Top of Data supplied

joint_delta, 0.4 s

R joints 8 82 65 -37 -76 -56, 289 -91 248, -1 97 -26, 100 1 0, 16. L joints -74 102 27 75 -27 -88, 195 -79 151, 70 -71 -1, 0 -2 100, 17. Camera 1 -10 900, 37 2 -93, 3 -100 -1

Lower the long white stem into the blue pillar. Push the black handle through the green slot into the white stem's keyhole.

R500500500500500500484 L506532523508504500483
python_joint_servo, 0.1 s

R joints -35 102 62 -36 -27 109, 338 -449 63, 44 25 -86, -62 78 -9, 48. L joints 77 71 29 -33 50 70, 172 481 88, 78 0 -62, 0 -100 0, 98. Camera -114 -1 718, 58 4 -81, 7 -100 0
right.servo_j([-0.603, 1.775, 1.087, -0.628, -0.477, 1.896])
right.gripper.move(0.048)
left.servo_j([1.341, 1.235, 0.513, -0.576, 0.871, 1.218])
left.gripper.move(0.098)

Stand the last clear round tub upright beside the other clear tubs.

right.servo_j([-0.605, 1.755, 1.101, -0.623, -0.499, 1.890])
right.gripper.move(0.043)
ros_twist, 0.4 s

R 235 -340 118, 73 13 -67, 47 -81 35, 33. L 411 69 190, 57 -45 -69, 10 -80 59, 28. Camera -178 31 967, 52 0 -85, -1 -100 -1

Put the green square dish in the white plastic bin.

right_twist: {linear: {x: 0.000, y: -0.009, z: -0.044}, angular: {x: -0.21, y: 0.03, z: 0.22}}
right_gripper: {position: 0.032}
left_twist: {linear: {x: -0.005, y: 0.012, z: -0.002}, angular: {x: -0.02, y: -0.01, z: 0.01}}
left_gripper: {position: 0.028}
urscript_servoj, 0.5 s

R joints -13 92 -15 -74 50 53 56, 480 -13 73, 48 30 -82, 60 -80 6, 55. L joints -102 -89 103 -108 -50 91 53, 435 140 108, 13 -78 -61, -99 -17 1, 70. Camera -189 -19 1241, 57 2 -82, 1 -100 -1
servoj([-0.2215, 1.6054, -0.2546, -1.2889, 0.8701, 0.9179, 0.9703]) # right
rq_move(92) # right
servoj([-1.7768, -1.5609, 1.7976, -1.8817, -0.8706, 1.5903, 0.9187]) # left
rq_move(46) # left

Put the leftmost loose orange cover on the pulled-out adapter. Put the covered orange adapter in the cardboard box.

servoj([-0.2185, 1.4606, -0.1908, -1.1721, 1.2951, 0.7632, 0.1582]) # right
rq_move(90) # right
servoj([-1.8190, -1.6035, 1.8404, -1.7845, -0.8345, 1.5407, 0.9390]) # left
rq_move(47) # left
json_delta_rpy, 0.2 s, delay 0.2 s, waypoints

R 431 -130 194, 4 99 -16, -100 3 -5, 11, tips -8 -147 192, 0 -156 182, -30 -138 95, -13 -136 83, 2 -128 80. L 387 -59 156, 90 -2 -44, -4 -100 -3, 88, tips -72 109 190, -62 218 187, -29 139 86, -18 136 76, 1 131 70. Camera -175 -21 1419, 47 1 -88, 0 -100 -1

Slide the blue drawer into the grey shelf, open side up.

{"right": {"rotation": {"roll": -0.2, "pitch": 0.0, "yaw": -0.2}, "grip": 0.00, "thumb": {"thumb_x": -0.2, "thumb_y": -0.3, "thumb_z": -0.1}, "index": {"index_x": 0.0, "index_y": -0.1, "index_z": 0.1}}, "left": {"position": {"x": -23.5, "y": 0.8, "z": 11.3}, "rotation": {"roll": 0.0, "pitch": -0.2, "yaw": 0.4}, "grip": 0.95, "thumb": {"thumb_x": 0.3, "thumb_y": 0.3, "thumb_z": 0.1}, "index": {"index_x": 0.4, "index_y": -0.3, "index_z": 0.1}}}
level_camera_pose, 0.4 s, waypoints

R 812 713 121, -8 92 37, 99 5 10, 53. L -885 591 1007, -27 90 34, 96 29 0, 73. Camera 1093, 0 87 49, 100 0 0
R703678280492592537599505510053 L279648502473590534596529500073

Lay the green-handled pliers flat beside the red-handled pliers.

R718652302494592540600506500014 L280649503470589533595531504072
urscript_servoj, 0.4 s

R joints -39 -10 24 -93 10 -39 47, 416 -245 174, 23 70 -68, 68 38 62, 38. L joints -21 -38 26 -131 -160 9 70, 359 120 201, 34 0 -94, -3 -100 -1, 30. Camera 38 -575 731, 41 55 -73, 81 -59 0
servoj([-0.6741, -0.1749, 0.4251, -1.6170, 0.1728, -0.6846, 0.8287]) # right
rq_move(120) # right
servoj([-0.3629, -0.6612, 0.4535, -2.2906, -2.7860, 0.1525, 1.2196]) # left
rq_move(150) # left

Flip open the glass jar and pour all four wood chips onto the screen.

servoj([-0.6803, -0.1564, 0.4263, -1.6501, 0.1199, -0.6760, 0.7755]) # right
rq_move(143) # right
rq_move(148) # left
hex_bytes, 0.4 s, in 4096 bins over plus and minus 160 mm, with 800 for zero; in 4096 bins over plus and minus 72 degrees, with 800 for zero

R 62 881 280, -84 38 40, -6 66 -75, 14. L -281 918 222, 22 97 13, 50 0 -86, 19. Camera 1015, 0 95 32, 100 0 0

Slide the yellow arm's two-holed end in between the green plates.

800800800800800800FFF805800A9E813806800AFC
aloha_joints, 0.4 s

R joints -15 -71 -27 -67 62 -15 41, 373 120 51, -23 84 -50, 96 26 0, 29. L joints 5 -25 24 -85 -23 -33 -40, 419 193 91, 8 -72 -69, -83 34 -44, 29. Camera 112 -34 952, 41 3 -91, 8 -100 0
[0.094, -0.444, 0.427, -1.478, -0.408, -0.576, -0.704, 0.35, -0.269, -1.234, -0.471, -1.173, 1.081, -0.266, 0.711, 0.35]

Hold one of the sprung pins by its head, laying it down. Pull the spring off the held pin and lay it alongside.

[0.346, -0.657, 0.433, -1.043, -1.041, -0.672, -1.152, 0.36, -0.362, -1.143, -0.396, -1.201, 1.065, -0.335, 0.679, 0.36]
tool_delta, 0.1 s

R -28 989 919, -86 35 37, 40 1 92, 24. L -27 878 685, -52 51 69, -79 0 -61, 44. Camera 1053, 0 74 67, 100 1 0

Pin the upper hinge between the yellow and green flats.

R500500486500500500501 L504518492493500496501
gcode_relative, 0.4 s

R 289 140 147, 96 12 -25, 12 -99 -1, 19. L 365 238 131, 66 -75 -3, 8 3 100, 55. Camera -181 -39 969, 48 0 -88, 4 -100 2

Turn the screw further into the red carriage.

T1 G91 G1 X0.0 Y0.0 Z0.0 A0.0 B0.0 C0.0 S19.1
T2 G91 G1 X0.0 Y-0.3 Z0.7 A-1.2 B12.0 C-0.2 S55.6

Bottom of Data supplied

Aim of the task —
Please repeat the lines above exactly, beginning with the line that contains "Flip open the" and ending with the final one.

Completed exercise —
Flip open the glass jar and pour all four wood chips onto the screen.

servoj([-0.6803, -0.1564, 0.4263, -1.6501, 0.1199, -0.6760, 0.7755]) # right
rq_move(143) # right
rq_move(148) # left
hex_bytes, 0.4 s, in 4096 bins over plus and minus 160 mm, with 800 for zero; in 4096 bins over plus and minus 72 degrees, with 800 for zero

R 62 881 280, -84 38 40, -6 66 -75, 14. L -281 918 222, 22 97 13, 50 0 -86, 19. Camera 1015, 0 95 32, 100 0 0

Slide the yellow arm's two-holed end in between the green plates.

800800800800800800FFF805800A9E813806800AFC
aloha_joints, 0.4 s

R joints -15 -71 -27 -67 62 -15 41, 373 120 51, -23 84 -50, 96 26 0, 29. L joints 5 -25 24 -85 -23 -33 -40, 419 193 91, 8 -72 -69, -83 34 -44, 29. Camera 112 -34 952, 41 3 -91, 8 -100 0
[0.094, -0.444, 0.427, -1.478, -0.408, -0.576, -0.704, 0.35, -0.269, -1.234, -0.471, -1.173, 1.081, -0.266, 0.711, 0.35]

Hold one of the sprung pins by its head, laying it down. Pull the spring off the held pin and lay it alongside.

[0.346, -0.657, 0.433, -1.043, -1.041, -0.672, -1.152, 0.36, -0.362, -1.143, -0.396, -1.201, 1.065, -0.335, 0.679, 0.36]
tool_delta, 0.1 s

R -28 989 919, -86 35 37, 40 1 92, 24. L -27 878 685, -52 51 69, -79 0 -61, 44. Camera 1053, 0 74 67, 100 1 0

Pin the upper hinge between the yellow and green flats.

R500500486500500500501 L504518492493500496501
gcode_relative, 0.4 s

R 289 140 147, 96 12 -25, 12 -99 -1, 19. L 365 238 131, 66 -75 -3, 8 3 100, 55. Camera -181 -39 969, 48 0 -88, 4 -100 2

Turn the screw further into the red carriage.

T1 G91 G1 X0.0 Y0.0 Z0.0 A0.0 B0.0 C0.0 S19.1
T2 G91 G1 X0.0 Y-0.3 Z0.7 A-1.2 B12.0 C-0.2 S55.6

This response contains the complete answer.